Brown, a cerebral intellectual who made a habit of quoting obscure philosophers in official addresses, is perhaps the polar opposite of Trump, a bombastic celebrity who demands personal loyalty. But Brown says he understands Trump’s appeal to those who increasingly feel left behind by a changing society.
“The world is changing, our customs are changing, it’s not a world that more conservative, more traditional people recognize,” Brown said. “People are reacting and Trump has been able to exploit their fears. The fact that he is almost a cult figure, that isn’t just his eloquence, it’s that he’s been able to tap in to real fears, real concerns that so many Americans are feeling.”
“It’s a very dynamic world with lots of anxiety and fear, and it’s just made for demagoguery. And that’s exactly Trump’s expertise,” he said.
Despite decades in Democratic politics, Brown has never been a central figure in the national party. He was an outsider when he beat three established politicians to capture the governorship for the first time in 1976, at age 36. He was an outsider when he ran for president three times, most recently in 1992, but later served another two terms as governor before leaving office in 2019.

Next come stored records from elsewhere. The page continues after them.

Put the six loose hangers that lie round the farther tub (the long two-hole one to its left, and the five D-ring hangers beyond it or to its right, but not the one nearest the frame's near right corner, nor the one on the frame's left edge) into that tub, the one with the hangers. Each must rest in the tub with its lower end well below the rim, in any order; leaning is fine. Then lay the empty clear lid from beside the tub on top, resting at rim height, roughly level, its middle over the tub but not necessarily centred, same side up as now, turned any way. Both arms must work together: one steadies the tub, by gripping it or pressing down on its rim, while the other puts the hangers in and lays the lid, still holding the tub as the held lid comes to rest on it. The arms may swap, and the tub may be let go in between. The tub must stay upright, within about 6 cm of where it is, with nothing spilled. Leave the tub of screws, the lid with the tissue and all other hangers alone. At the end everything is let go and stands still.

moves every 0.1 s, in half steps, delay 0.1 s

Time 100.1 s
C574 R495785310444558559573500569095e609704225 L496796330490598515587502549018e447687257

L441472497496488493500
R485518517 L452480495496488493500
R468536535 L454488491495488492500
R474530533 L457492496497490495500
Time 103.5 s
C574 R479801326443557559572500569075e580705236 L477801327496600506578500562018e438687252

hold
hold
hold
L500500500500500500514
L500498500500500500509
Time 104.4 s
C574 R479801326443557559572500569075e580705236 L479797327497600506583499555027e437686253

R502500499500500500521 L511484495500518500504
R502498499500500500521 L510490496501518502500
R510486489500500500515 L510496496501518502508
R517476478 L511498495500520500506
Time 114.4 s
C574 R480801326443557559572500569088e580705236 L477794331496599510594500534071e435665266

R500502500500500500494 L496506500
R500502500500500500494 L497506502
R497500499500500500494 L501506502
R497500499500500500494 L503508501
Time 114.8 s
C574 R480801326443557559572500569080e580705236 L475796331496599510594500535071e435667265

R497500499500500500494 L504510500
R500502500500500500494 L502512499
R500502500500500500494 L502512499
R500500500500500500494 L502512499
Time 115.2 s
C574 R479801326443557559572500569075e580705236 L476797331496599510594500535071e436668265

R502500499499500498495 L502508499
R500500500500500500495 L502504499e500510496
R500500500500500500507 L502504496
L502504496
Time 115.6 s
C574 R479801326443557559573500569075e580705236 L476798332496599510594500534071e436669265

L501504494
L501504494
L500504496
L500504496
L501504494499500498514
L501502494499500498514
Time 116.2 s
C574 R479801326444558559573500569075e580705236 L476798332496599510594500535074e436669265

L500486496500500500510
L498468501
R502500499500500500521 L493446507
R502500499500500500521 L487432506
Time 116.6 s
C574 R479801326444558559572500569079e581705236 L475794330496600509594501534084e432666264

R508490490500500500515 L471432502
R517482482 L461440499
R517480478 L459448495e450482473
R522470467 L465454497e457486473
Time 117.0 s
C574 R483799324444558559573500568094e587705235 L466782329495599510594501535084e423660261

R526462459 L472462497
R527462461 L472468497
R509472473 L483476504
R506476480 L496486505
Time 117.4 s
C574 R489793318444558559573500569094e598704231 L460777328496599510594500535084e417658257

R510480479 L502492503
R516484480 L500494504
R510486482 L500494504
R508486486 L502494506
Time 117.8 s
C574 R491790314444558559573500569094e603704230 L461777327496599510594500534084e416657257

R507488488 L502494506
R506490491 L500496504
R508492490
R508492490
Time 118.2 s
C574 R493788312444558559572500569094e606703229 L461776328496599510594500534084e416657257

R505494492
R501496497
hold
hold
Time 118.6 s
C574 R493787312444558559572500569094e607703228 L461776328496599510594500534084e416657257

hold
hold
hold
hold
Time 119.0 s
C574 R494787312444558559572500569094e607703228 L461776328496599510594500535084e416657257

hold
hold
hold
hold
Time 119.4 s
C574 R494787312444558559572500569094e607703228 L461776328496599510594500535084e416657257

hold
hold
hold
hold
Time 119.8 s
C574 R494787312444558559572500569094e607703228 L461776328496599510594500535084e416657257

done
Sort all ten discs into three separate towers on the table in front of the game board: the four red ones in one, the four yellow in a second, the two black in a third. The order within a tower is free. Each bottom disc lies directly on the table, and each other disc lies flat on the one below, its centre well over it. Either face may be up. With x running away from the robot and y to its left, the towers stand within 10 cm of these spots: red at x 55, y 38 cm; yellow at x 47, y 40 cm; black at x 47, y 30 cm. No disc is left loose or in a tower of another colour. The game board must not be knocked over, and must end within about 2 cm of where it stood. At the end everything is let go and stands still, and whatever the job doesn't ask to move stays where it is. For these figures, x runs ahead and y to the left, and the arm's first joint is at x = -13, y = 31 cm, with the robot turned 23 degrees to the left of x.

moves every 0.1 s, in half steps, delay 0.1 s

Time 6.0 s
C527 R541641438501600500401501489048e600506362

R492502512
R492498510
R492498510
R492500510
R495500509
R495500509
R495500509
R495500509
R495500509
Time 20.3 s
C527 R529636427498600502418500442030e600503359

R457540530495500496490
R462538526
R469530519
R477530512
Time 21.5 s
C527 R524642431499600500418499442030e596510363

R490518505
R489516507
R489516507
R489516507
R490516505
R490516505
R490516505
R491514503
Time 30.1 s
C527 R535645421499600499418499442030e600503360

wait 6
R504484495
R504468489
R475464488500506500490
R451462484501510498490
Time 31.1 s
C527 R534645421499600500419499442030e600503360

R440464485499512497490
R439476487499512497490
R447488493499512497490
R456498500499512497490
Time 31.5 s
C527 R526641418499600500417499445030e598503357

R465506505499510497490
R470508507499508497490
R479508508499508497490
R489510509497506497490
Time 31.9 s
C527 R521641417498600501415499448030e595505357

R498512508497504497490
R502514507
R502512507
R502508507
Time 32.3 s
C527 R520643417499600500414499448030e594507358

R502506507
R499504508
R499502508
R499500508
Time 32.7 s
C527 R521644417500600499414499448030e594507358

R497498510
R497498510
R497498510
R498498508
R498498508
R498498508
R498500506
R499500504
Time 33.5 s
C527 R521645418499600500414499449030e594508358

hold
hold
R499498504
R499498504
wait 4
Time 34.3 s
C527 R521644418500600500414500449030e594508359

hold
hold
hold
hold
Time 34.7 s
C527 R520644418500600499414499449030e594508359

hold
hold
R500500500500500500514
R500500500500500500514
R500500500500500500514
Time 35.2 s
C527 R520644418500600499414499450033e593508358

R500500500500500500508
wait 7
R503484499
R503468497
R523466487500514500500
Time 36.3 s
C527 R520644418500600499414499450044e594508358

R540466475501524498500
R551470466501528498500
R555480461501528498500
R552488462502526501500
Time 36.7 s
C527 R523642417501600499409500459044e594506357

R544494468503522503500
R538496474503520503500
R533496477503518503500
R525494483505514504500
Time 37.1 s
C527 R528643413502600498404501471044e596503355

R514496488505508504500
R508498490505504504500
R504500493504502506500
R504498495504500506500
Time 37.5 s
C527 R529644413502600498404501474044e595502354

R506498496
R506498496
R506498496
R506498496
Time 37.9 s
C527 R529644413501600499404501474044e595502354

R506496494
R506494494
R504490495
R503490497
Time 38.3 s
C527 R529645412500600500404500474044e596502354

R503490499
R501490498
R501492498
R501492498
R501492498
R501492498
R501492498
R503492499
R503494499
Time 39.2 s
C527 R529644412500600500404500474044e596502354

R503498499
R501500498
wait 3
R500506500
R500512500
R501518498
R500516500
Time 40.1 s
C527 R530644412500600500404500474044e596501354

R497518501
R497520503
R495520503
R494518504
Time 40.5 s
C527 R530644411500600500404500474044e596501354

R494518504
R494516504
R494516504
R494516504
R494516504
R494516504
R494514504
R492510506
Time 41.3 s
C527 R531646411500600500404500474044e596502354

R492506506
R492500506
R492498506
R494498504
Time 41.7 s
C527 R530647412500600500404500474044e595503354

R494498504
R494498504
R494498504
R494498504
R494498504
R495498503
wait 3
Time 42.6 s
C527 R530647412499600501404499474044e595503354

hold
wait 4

Today, he sees a younger generation of politicians pushing those in his generation, like Biden, to embrace new change. Asked his views on progressive upstarts like Reps. Alexandria Ocasio-Cortez (D-N.Y.) and, in his own backyard, Ro Khanna (D-Calif.), Brown said the activist class would not get all it wanted from Biden — but that they play a role in pushing a president.
“There’s an inherent tension. That’s why we have two legs. One leg steps out and the other leg comes afterwards. We need the people to push us, to push us on equity, on climate change, on nuclear negotiations, all these things. The status quo is too stagnant. And because of the way it functions, its folkways, it will always be stagnant,” he said. “Without the activists pushing, we don’t go anywhere. The activists aren’t going to get what exactly they want, but actually if you check in in 10 years, we’ll be way beyond what they’re even thinking today, although maybe in a different way.”